Would
you give this dog a male name or a female name? (Wikicommons)
Apart from any cultural or nurture-related factors, maybe we're just hard-wired to associate female with 'fair'. I have a small white fuzzy dog; everybody calls him a 'she' even though he rather obviously has a penis. However, no one assumes my small black dog is a 'she', ever."
There is an assumption that white or bright is associated with female and black or dark with the male. This sensory dimension—bright to dark—is a distinctive feature of gender and gender-related actions. There is historical and anthropological evidence that the gender categories, female-male and the sensory dimension-bright to dark-are associated. Indeed, sexual dimorphism of skin colour, namely that females have a lighter skin colour than males, is well established in research outside of the psychological literature (Semin et al. 2018).
Women are fairer-skinned than men, although the difference is smaller in very fair or very dark populations and larger in medium-colored populations (Frost 2007; Madrigal and Kelly 2007; van den Berghe and Frost 1986). This sexual dimorphism is due more or less equally to differences in melanin content and hemoglobin content of the skin. Women are thus pale in comparison to men, who look browner and ruddier (Edwards and Duntley 1939; Edwards and Duntley 1949; Edwards et al. 1941.). Parallel to this sexual dimorphism, lighter skin is mentally associated with femininity across a wide range of cultures (van den Berghe and Frost 1986).
How
reflexive is this mental association? Very much so, according to a recent
series of experiments with Dutch, Portuguese, and Turkish participants.
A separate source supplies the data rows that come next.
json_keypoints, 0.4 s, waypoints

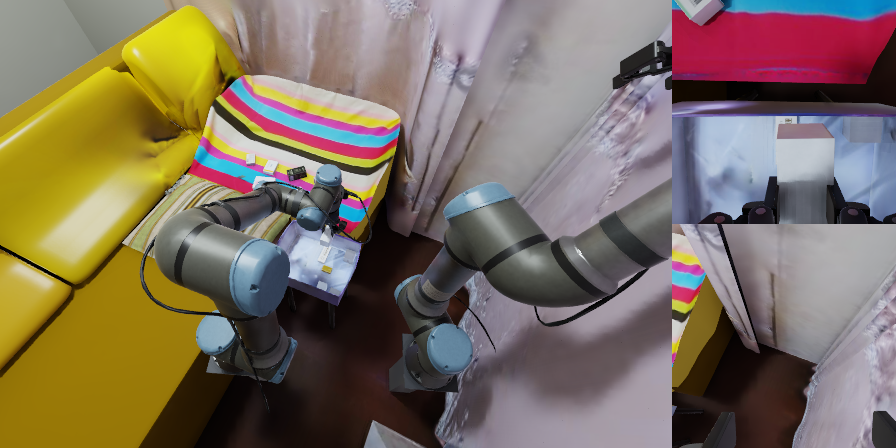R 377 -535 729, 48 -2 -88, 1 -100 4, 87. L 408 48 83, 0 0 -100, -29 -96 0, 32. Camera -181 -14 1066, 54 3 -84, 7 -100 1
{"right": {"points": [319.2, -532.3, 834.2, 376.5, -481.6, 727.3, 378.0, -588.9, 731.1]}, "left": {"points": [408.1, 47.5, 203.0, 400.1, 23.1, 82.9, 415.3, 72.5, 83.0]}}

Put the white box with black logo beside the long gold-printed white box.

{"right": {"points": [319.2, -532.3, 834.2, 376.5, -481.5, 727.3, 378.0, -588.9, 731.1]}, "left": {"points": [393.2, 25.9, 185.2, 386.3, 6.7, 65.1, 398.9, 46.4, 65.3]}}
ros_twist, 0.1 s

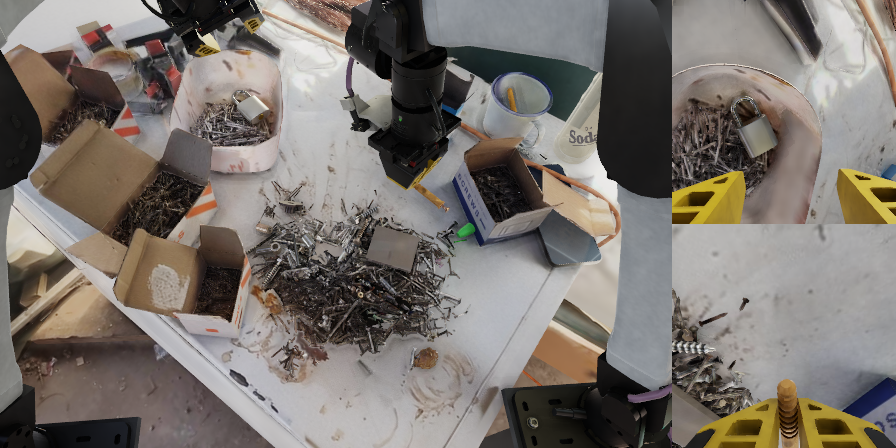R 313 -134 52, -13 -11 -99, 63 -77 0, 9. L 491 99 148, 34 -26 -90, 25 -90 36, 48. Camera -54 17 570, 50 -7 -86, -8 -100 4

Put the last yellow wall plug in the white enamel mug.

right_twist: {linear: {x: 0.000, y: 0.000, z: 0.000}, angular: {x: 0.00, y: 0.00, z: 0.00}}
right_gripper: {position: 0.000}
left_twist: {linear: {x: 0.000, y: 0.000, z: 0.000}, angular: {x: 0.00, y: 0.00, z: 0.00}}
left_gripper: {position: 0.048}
In the
first one, personal names were gender-identified faster when male names were presented
in black and female names in white than when the combinations were reversed. In
the second experiment, very briefly appearing black and white blobs had to be
classified by gender; the former were classified predominantly as male and the
latter as female. Finally, in an eye-tracking experiment, observation was
longer and fixation more frequent when a black or dark object was associated
with a male character and a white or light object with a female character
(Semin et al. 2018).
We
see similar results in two other studies: when given a word-association test,
Navajo participants perceived the color black as more potent and masculine and
the color white as more active and feminine. (Osgood 1960). In a British study,
women were asked to optimize the attractiveness of facial pictures by varying
the skin's darkness and ruddiness. They responded by making the male faces
darker and ruddier than the female faces (Carrito et al. 2016).
Hardwired or
softwired?
Is
this mental association between skin tone and gender hardwired? That
explanation is evoked at the outset of this paper, but toward the end the
authors opt for learning:
One might well ask how this differential processing is likely to come about. One possible avenue is via the critical adaptive mechanism that humans have, namely their ability to extract regularities from their complex and noisy physical and social environments. This ability to extract regularities is automatic and is referred to as 'implicit learning' (Semin et al. 2018)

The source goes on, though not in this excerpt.